Glob(e)al Shakespeare è la più recente produzione della Fondazione Teatro di Napoli – Teatro Bellini. Il progetto, ideato da Gabriele Russo, mira ad affermare l’universalità del teatro coniugando l’essenza atemporale dell’opera di Shakespeare con temi e linguaggi della scena contemporanea: 6 opere del grande drammaturgo vengono proposte in 6 riscritture realizzate per l’occasione dai più innovativi autori del panorama odierno e portate in scena da 6 registi e un cast di 52 attori, in un’allestimento unico realizzato “alla maniera” di Shakespeare.
Infatti, partendo da una concezione dinamica dello spazio teatrale, in occasione di Glob(e)al Shakespeare la struttura all’italiana del Teatro Bellini viene modificata, guardando all’assetto a pianta centrale del Globe Theatre di Londra, il teatro del Bardo: la sala viene privata delle poltrone centrali e la scena collocata al centro della platea, riducendo sensibilmente la distanza tra pubblico e attori. Per evocare la commistione di linguaggi propria del teatro secentesco (in cui convivevano lo stile “alto” e quello “basso”), ogni sera vanno in scena una tragedia e una commedia che dialogano tra loro come se fossero due atti dello stesso spettacolo che, a sua volta, è strettamento connesso con il resto del progetto, con cui condivide identità e spazio scenico.
Glob(e)al Shakespeare è andato in scena lo scorso giugno nell’ambito del Napoli Teatro Festival Italia 2017.
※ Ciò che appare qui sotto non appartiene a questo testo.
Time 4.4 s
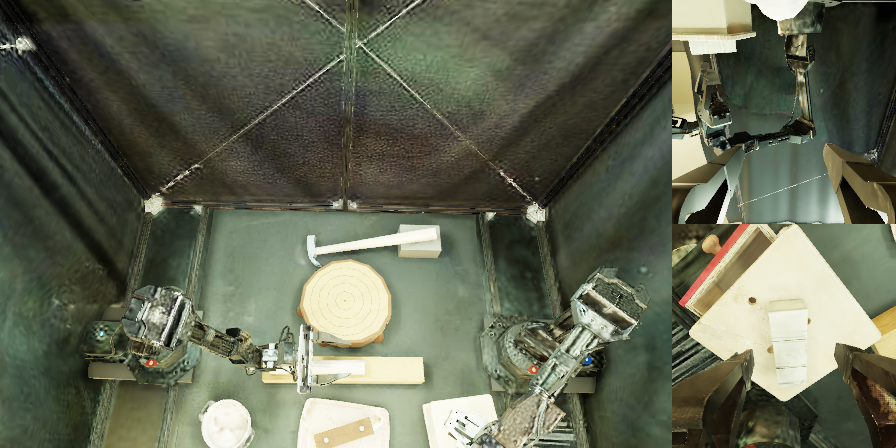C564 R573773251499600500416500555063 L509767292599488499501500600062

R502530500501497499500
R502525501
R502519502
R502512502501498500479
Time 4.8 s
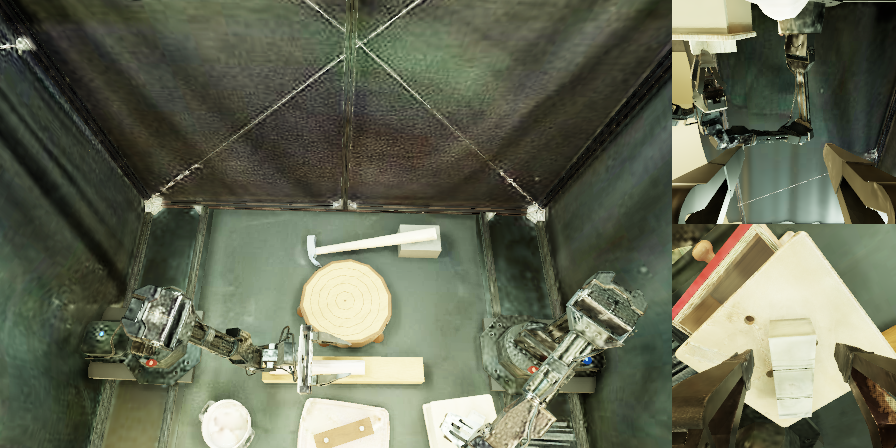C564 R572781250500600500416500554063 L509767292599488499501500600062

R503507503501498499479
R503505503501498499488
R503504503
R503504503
Nel mese di ottobre, dal 3 al 26, Glob(e)al Shakespeare andrà di nuovo in scena al Teatro Bellini annullando la distanza tra epoche e linguaggi e quella fisica tra attori e interpreti, restituendo così al teatro la valenza di rito collettivo: un unico flusso di emozioni unirà, nello stesso istante, attori e spettatori.
Calendario
Dal 3 all’8 ottobre e il 25 ottobre
Racconto d’inverno/Otello
Dal 10 al 15 ottobre e il 26 ottobre
Giulio Cesare/Una commedia di errori
Dal 17 al 22 ottobre e il 24 ottobre
Tito/Le allegre comari di Windsor
RACCONTO D’INVERNO
adattamento Pau Miró, Enrico Ianniello
con
Luigi Bignone ___ Florizel
Roberto Caccioppoli ___ Polissene
Rocco Giordano___ Palluso/Carceriere
Tony Laudadio ___ Antigono/Pastore
Mariella Lo Sardo ___ Paolina
Vincenzo Nemolato ___ Autolico
Francesca Piroi ___ Perdita/Emilia
Marcello Romolo ___ Camillo
Leonardo Antonio Russo ___Mamilio
Edoardo Sorgente ___ Leonte
Petra Valentini ___ Ermione/ Mopsa
assistente alla regia Gianmarco Modena
regia Francesco Saponaro
Il racconto d’inverno (The Winter’s tale), tra gli ultimi lavori di Shakespeare, è una rappresentazione sulla gelosia, sull’errore e sul tempo. Sostenuta dall’adattamento di Pau Miró ed Enrico Ianniello, è il cambio di registro linguistico e narrativo tra la prima e la seconda parte e che permette di passare dalla tragedia alla commedia a lieto fine.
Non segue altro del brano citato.